Friday, March 22, 2013

Come Out of the Kitchen  -  1915
Alice Duer Miller
282 pages
genre  -  Romance
my rating  -  3 out of 5 stars

This is the second time in a row that I've researched into the book I'm getting ready to blog about and realized that it had been made into a movie.  Marguerite Clark and Eugene O'Brien star in the 1919 film of Come Out of the Kitchen, and then there is a second British made movie loosely based on the book called Spring in Park Lane.  It was filmed in 1948 with Michael Wilding and Anna Neagle starring as the main characters.

Mr. Burton Crane (the book says he is under 30) rents a house from "one of the most aristocratic families south of the Mason and Dixon's", with the understanding that it comes complete with four servants. The butler seems young for his job but looks like he will function very well. The cook is beautiful and cooks like a dream. The maid is rather sullen and ungracious. And the 'Useful Boy' is inclined to be impertinent.

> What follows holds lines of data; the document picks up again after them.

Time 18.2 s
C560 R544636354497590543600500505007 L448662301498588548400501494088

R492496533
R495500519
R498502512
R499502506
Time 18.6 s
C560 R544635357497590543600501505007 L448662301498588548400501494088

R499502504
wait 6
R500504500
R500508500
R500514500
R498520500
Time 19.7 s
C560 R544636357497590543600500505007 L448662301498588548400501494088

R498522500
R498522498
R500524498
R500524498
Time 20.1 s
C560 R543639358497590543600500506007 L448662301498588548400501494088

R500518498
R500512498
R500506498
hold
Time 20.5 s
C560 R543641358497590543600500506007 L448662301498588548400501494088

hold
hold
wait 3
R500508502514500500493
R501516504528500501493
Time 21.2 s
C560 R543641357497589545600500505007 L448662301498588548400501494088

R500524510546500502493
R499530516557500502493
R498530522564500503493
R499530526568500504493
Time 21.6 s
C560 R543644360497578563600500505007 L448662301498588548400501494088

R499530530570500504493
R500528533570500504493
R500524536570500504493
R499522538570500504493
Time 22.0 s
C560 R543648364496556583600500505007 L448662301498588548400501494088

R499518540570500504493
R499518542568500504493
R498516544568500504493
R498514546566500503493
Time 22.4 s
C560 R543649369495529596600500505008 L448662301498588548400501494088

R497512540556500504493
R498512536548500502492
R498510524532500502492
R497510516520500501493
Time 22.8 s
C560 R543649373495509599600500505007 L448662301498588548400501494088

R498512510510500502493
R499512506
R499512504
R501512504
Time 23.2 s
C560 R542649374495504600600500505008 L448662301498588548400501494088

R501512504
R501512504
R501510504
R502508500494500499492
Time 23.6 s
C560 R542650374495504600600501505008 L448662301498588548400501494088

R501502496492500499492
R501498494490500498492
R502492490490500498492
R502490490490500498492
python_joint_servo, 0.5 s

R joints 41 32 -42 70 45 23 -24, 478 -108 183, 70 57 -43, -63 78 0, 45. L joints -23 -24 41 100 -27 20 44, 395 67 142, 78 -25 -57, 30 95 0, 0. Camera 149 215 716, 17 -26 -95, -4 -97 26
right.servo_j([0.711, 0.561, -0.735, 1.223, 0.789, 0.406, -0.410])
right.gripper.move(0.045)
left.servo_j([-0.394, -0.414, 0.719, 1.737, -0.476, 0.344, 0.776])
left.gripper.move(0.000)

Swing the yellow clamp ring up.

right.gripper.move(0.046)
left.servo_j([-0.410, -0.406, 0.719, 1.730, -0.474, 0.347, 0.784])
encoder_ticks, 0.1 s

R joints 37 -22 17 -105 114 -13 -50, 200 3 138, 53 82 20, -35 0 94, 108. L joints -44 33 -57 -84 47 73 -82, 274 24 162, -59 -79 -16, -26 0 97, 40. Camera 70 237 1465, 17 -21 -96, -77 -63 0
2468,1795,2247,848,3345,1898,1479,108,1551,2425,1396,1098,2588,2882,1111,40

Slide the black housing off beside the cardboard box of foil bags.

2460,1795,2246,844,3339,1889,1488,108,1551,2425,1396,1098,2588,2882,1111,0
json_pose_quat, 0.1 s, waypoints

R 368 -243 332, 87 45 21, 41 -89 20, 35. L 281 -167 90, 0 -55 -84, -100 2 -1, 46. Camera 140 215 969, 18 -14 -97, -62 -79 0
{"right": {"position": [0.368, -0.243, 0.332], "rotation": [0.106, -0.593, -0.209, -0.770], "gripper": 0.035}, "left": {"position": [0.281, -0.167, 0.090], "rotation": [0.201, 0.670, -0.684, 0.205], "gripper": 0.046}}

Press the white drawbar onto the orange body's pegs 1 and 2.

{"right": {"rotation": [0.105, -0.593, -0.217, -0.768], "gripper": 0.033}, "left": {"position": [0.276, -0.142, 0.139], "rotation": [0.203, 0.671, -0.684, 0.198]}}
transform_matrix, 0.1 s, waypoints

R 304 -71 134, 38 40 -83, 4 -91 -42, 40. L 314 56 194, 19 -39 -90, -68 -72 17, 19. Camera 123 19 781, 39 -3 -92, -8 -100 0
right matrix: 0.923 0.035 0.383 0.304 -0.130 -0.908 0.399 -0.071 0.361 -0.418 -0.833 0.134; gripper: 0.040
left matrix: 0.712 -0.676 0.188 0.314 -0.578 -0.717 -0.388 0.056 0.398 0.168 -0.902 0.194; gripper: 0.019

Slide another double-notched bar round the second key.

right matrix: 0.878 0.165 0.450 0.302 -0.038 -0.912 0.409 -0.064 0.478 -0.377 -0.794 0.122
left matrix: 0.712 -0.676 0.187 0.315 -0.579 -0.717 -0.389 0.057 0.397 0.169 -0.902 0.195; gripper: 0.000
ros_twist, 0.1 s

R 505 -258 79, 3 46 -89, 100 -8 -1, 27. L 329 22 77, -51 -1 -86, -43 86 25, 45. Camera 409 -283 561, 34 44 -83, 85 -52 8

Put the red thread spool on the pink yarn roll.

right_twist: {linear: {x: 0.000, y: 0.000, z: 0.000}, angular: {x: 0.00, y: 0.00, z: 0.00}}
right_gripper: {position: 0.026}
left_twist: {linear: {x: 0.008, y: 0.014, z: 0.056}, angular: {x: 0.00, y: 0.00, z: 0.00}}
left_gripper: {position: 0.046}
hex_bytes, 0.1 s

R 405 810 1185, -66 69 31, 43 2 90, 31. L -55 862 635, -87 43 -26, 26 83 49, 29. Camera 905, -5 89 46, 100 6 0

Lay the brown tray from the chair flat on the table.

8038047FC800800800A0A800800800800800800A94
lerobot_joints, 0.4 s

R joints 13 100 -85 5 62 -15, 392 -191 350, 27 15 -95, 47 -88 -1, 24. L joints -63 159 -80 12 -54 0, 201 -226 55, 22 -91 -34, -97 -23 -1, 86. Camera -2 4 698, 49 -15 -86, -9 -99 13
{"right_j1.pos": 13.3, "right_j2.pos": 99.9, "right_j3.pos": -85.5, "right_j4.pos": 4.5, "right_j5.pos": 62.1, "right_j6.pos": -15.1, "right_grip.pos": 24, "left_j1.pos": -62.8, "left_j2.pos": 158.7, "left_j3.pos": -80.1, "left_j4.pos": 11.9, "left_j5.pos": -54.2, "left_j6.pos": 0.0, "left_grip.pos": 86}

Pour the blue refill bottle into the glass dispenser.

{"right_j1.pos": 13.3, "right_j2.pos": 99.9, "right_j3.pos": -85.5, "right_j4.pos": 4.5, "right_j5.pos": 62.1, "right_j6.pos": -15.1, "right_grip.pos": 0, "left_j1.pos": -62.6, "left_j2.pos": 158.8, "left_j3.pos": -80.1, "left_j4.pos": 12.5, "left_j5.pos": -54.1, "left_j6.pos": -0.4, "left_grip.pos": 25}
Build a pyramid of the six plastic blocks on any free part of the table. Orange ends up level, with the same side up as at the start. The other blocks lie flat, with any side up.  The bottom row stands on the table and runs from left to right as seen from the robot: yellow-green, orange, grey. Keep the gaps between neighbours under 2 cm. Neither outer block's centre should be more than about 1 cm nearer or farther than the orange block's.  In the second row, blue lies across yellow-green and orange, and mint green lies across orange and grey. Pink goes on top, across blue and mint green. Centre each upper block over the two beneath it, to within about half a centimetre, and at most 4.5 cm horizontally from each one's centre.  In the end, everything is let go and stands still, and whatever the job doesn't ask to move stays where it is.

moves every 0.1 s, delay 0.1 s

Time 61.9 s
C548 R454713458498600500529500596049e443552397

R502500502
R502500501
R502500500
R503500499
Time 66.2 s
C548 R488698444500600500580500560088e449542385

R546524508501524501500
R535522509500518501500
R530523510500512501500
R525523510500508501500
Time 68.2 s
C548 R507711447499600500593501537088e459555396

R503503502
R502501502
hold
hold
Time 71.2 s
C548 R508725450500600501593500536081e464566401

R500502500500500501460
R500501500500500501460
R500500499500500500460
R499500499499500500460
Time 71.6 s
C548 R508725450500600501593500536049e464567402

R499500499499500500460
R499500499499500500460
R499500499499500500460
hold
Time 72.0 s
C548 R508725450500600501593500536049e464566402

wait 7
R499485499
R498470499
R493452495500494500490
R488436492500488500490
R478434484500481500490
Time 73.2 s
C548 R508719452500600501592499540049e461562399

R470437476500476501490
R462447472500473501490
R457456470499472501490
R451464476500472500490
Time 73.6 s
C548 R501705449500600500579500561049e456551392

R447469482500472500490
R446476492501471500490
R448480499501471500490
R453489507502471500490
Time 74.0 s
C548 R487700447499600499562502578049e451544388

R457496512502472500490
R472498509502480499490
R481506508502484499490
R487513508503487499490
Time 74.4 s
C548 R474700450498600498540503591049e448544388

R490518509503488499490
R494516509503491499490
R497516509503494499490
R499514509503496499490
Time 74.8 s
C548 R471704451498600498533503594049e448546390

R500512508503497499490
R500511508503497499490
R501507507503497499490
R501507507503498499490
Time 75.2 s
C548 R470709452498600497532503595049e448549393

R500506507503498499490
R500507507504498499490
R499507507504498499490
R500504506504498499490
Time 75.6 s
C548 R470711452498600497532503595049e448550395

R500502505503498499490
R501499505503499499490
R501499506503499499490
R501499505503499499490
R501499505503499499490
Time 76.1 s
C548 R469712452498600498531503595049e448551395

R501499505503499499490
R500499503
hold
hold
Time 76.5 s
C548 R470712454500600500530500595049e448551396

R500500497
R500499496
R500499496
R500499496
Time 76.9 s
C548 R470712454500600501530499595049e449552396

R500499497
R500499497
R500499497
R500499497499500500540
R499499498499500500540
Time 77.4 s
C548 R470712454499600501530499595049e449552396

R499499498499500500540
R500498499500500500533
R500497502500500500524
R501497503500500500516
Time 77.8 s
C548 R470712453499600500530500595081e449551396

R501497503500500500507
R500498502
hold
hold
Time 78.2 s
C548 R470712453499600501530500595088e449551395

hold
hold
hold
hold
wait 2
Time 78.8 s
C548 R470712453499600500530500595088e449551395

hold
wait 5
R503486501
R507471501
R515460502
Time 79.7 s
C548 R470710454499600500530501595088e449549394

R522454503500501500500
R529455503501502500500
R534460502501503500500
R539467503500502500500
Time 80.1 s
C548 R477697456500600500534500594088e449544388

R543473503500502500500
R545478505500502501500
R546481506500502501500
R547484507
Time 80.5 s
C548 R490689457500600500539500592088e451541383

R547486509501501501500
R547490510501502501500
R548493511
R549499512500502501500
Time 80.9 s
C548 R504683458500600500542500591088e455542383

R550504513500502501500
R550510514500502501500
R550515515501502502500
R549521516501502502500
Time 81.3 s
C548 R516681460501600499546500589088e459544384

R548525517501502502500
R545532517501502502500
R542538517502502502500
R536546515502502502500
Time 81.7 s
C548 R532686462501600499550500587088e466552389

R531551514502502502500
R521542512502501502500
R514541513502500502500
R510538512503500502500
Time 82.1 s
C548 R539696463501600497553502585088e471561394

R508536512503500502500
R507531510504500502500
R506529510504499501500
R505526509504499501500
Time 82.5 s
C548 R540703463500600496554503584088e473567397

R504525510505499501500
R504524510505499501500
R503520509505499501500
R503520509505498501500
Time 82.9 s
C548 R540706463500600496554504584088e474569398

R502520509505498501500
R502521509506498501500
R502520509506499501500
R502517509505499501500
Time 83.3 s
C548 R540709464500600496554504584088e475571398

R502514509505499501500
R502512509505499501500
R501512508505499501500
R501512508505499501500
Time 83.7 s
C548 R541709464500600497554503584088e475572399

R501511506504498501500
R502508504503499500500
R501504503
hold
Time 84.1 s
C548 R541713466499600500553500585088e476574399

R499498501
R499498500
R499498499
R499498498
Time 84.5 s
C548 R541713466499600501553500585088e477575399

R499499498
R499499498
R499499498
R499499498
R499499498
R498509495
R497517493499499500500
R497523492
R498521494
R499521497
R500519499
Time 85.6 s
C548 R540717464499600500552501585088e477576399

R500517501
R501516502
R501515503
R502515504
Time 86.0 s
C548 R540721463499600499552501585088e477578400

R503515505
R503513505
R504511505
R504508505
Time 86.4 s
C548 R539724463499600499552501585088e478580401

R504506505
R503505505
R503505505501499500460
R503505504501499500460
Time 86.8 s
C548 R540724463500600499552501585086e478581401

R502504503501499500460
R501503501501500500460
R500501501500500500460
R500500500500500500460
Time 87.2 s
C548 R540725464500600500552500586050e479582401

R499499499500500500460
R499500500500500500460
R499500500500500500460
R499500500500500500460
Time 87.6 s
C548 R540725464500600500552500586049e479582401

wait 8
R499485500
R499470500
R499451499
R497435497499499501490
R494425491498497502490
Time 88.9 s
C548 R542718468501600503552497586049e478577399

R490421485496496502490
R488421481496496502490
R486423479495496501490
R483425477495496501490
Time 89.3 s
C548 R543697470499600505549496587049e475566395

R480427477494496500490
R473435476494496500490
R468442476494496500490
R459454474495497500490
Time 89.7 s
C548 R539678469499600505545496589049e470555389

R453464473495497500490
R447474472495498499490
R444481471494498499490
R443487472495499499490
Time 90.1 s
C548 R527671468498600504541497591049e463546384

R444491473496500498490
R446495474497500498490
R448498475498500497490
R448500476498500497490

Within a few days Burton moves into his leased home with his lawyer, his almost fiancee and her mother. It doesn't take very long for the servants to make life difficult for Burton with amusing results. But, boy, can the cook deliver some delicious dishes. And she's beautiful, sweet and nice to talk to.

This story is easy to read, and didn't seem too long. There were quite a few scenes that made me chuckle out loud.  I think I enjoyed reading the book more the second (and third) time.

About the author  -

Alice Duer Miller was born in New York City on July 28, 1874 in to a wealthy family.  At the time of her entrance into society, her family had lost most of its fortune. She helped pay for her expenses at Barnard College by selling novels, poems and short essays.

She scored her first real success with Come Out of the Kitchen.  In 1940, she wrote the verse novel The White Cliffs.  The poem was spectacularly successful on both sides of the Atlantic, eventually selling almost a million copies - an unheard of number for a book of verse. The story was made into the 1944 film The White Cliffs of Dover, starring Irene Dunne.